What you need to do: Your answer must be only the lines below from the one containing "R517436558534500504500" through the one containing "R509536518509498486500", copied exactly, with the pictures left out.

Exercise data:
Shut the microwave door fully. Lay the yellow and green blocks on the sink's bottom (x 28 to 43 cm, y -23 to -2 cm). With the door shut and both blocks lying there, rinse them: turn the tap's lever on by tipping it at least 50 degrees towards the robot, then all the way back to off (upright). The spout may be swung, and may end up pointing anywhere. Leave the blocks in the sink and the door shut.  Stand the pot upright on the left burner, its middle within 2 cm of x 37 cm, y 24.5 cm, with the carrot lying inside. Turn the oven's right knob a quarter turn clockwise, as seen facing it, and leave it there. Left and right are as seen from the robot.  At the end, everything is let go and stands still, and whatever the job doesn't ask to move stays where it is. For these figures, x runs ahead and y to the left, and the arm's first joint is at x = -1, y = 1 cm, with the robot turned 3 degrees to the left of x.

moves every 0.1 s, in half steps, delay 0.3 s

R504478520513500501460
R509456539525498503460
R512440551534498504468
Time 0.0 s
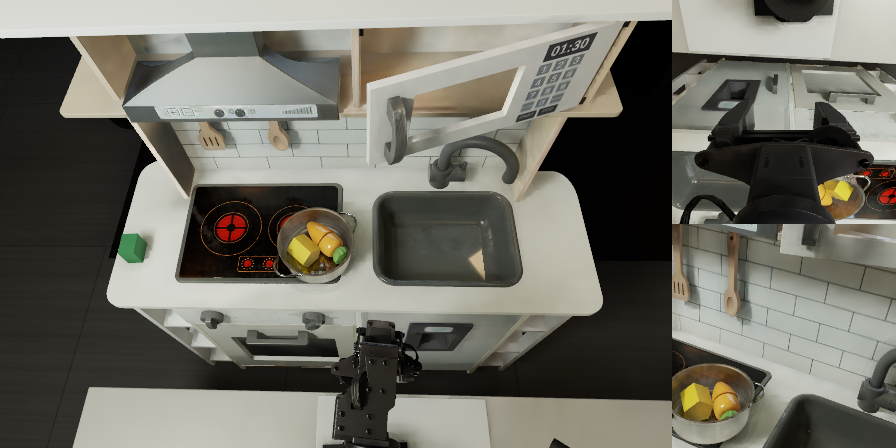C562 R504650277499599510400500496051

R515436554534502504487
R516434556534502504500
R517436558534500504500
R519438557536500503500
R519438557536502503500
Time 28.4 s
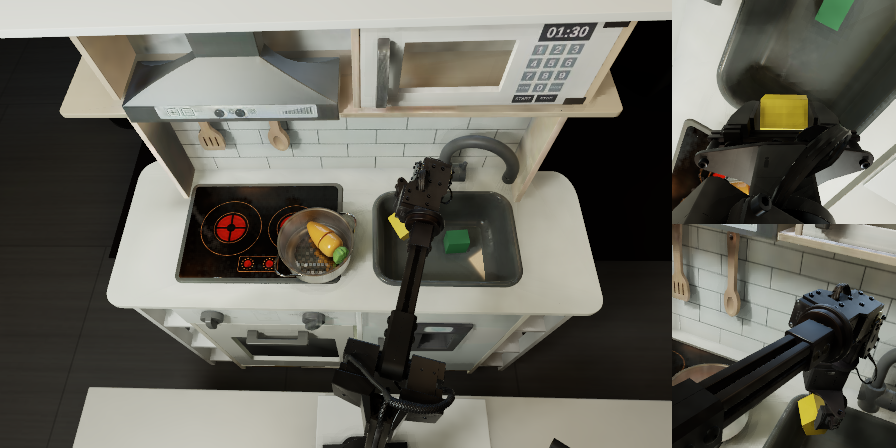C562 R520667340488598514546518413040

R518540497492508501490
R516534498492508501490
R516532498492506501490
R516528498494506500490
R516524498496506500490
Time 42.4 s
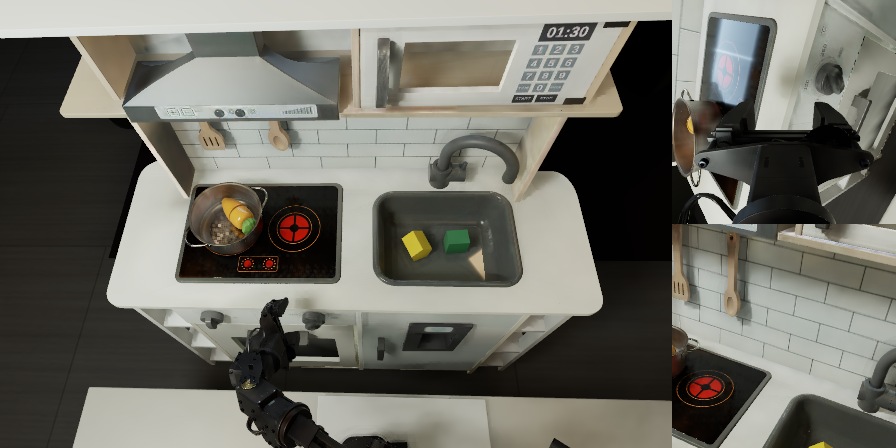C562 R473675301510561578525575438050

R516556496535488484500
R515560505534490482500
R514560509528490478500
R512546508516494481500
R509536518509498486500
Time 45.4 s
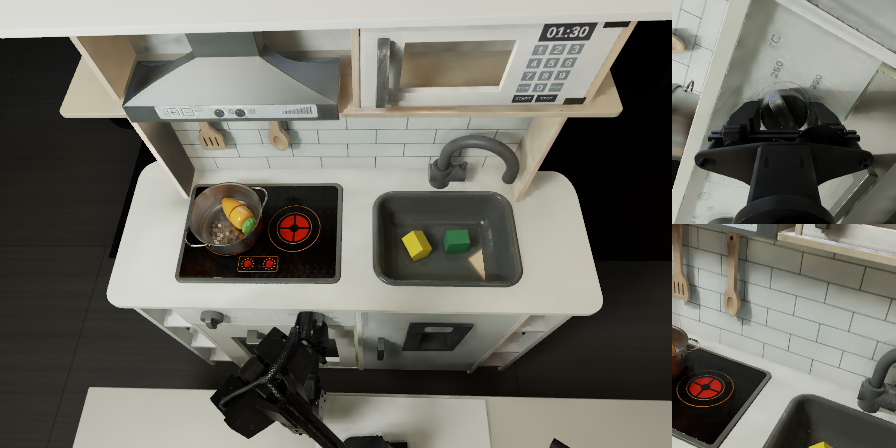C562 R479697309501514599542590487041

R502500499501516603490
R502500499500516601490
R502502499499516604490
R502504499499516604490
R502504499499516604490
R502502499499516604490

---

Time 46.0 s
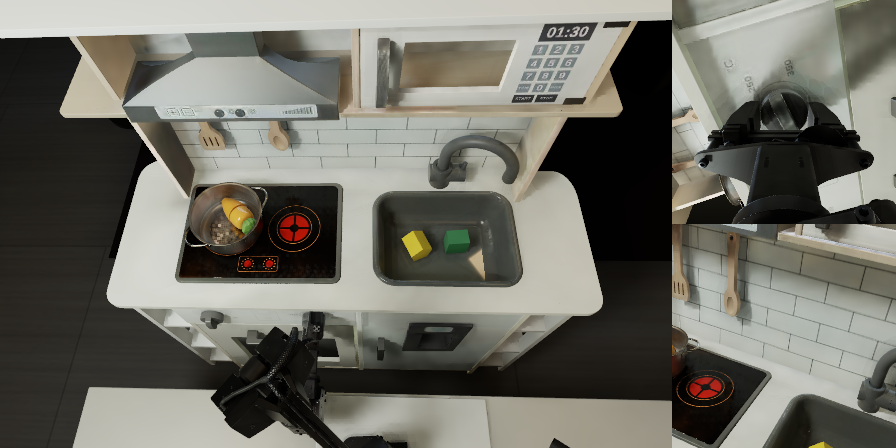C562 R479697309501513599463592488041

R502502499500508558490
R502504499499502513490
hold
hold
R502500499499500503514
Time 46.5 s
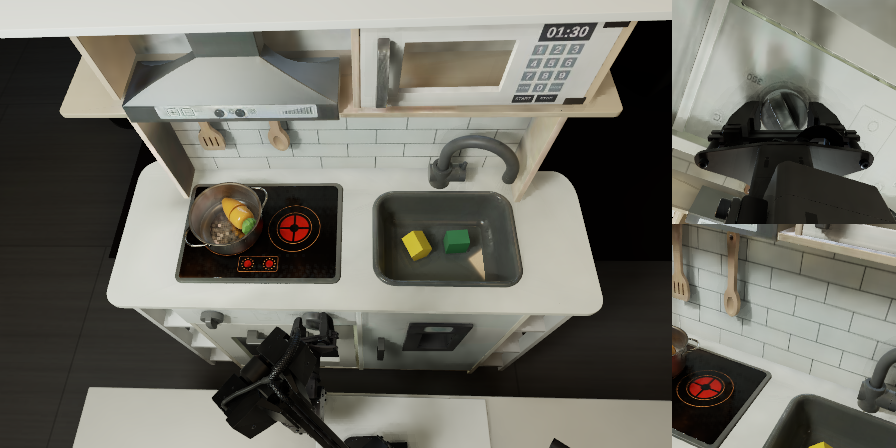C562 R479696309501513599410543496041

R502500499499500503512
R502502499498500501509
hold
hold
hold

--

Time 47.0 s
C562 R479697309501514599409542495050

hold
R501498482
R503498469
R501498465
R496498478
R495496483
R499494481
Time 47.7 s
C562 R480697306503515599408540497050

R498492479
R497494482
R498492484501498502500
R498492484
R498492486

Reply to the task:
R517436558534500504500
R519438557536500503500
R519438557536502503500
Time 28.4 s
C562 R520667340488598514546518413040

R518540497492508501490
R516534498492508501490
R516532498492506501490
R516528498494506500490
R516524498496506500490
Time 42.4 s
C562 R473675301510561578525575438050

R516556496535488484500
R515560505534490482500
R514560509528490478500
R512546508516494481500
R509536518509498486500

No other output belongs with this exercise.